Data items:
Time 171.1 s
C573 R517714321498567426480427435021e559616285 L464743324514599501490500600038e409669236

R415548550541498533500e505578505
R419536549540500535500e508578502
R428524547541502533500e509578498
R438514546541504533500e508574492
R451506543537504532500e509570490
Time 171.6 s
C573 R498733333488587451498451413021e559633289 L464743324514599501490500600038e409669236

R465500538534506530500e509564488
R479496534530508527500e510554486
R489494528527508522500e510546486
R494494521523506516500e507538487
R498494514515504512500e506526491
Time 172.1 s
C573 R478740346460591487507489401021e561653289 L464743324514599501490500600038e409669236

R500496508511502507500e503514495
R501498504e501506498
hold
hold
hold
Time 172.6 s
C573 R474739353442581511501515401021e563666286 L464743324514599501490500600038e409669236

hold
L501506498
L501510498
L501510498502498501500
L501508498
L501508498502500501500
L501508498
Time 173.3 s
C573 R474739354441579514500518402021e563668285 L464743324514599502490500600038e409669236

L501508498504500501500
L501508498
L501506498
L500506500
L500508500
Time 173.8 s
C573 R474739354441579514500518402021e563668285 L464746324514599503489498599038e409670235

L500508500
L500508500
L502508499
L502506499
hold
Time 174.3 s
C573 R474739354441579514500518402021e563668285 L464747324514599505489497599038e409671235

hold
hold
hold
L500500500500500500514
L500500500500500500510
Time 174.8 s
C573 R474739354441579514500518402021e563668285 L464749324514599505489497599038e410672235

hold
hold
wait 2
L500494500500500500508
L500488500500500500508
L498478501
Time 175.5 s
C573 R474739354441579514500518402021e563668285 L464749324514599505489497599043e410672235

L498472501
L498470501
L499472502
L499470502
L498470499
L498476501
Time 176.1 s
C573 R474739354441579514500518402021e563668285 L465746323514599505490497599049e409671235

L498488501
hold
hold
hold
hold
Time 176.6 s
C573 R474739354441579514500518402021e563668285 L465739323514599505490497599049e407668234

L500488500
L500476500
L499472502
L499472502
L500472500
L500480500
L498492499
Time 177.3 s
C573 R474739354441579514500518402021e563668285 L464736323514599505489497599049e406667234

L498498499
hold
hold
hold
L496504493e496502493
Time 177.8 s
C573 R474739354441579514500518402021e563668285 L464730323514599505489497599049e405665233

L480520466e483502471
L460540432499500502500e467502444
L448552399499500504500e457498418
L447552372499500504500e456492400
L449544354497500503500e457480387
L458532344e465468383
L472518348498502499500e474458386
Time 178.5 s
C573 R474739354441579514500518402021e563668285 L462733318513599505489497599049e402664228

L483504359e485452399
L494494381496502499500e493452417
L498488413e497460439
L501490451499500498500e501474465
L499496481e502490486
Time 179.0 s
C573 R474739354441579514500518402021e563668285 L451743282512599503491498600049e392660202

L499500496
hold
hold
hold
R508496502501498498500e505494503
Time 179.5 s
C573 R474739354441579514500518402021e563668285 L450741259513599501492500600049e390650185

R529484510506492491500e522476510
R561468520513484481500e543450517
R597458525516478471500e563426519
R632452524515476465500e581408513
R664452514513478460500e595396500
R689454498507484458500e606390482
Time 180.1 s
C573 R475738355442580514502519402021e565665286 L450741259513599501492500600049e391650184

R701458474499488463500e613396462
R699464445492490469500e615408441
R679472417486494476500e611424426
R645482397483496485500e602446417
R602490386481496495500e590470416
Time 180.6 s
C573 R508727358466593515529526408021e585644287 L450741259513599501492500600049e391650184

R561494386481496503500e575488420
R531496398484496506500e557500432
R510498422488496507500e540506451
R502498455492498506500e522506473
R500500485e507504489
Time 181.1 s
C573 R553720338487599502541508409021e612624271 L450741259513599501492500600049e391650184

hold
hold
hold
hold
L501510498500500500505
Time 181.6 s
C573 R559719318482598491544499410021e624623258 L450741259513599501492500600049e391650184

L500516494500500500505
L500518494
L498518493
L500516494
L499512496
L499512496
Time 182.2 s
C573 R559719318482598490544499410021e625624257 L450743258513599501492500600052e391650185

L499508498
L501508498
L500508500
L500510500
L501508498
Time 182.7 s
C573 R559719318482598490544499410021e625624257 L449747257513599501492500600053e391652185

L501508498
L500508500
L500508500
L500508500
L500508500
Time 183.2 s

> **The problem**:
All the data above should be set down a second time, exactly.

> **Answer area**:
Time 171.1 s
C573 R517714321498567426480427435021e559616285 L464743324514599501490500600038e409669236

R415548550541498533500e505578505
R419536549540500535500e508578502
R428524547541502533500e509578498
R438514546541504533500e508574492
R451506543537504532500e509570490
Time 171.6 s
C573 R498733333488587451498451413021e559633289 L464743324514599501490500600038e409669236

R465500538534506530500e509564488
R479496534530508527500e510554486
R489494528527508522500e510546486
R494494521523506516500e507538487
R498494514515504512500e506526491
Time 172.1 s
C573 R478740346460591487507489401021e561653289 L464743324514599501490500600038e409669236

R500496508511502507500e503514495
R501498504e501506498
hold
hold
hold
Time 172.6 s
C573 R474739353442581511501515401021e563666286 L464743324514599501490500600038e409669236

hold
L501506498
L501510498
L501510498502498501500
L501508498
L501508498502500501500
L501508498
Time 173.3 s
C573 R474739354441579514500518402021e563668285 L464743324514599502490500600038e409669236

L501508498504500501500
L501508498
L501506498
L500506500
L500508500
Time 173.8 s
C573 R474739354441579514500518402021e563668285 L464746324514599503489498599038e409670235

L500508500
L500508500
L502508499
L502506499
hold
Time 174.3 s
C573 R474739354441579514500518402021e563668285 L464747324514599505489497599038e409671235

hold
hold
hold
L500500500500500500514
L500500500500500500510
Time 174.8 s
C573 R474739354441579514500518402021e563668285 L464749324514599505489497599038e410672235

hold
hold
wait 2
L500494500500500500508
L500488500500500500508
L498478501
Time 175.5 s
C573 R474739354441579514500518402021e563668285 L464749324514599505489497599043e410672235

L498472501
L498470501
L499472502
L499470502
L498470499
L498476501
Time 176.1 s
C573 R474739354441579514500518402021e563668285 L465746323514599505490497599049e409671235

L498488501
hold
hold
hold
hold
Time 176.6 s
C573 R474739354441579514500518402021e563668285 L465739323514599505490497599049e407668234

L500488500
L500476500
L499472502
L499472502
L500472500
L500480500
L498492499
Time 177.3 s
C573 R474739354441579514500518402021e563668285 L464736323514599505489497599049e406667234

L498498499
hold
hold
hold
L496504493e496502493
Time 177.8 s
C573 R474739354441579514500518402021e563668285 L464730323514599505489497599049e405665233

L480520466e483502471
L460540432499500502500e467502444
L448552399499500504500e457498418
L447552372499500504500e456492400
L449544354497500503500e457480387
L458532344e465468383
L472518348498502499500e474458386
Time 178.5 s
C573 R474739354441579514500518402021e563668285 L462733318513599505489497599049e402664228

L483504359e485452399
L494494381496502499500e493452417
L498488413e497460439
L501490451499500498500e501474465
L499496481e502490486
Time 179.0 s
C573 R474739354441579514500518402021e563668285 L451743282512599503491498600049e392660202

L499500496
hold
hold
hold
R508496502501498498500e505494503
Time 179.5 s
C573 R474739354441579514500518402021e563668285 L450741259513599501492500600049e390650185

R529484510506492491500e522476510
R561468520513484481500e543450517
R597458525516478471500e563426519
R632452524515476465500e581408513
R664452514513478460500e595396500
R689454498507484458500e606390482
Time 180.1 s
C573 R475738355442580514502519402021e565665286 L450741259513599501492500600049e391650184

R701458474499488463500e613396462
R699464445492490469500e615408441
R679472417486494476500e611424426
R645482397483496485500e602446417
R602490386481496495500e590470416
Time 180.6 s
C573 R508727358466593515529526408021e585644287 L450741259513599501492500600049e391650184

R561494386481496503500e575488420
R531496398484496506500e557500432
R510498422488496507500e540506451
R502498455492498506500e522506473
R500500485e507504489
Time 181.1 s
C573 R553720338487599502541508409021e612624271 L450741259513599501492500600049e391650184

hold
hold
hold
hold
L501510498500500500505
Time 181.6 s
C573 R559719318482598491544499410021e624623258 L450741259513599501492500600049e391650184

L500516494500500500505
L500518494
L498518493
L500516494
L499512496
L499512496
Time 182.2 s
C573 R559719318482598490544499410021e625624257 L450743258513599501492500600052e391650185

L499508498
L501508498
L500508500
L500510500
L501508498
Time 182.7 s
C573 R559719318482598490544499410021e625624257 L449747257513599501492500600053e391652185

L501508498
L500508500
L500508500
L500508500
L500508500
Time 183.2 s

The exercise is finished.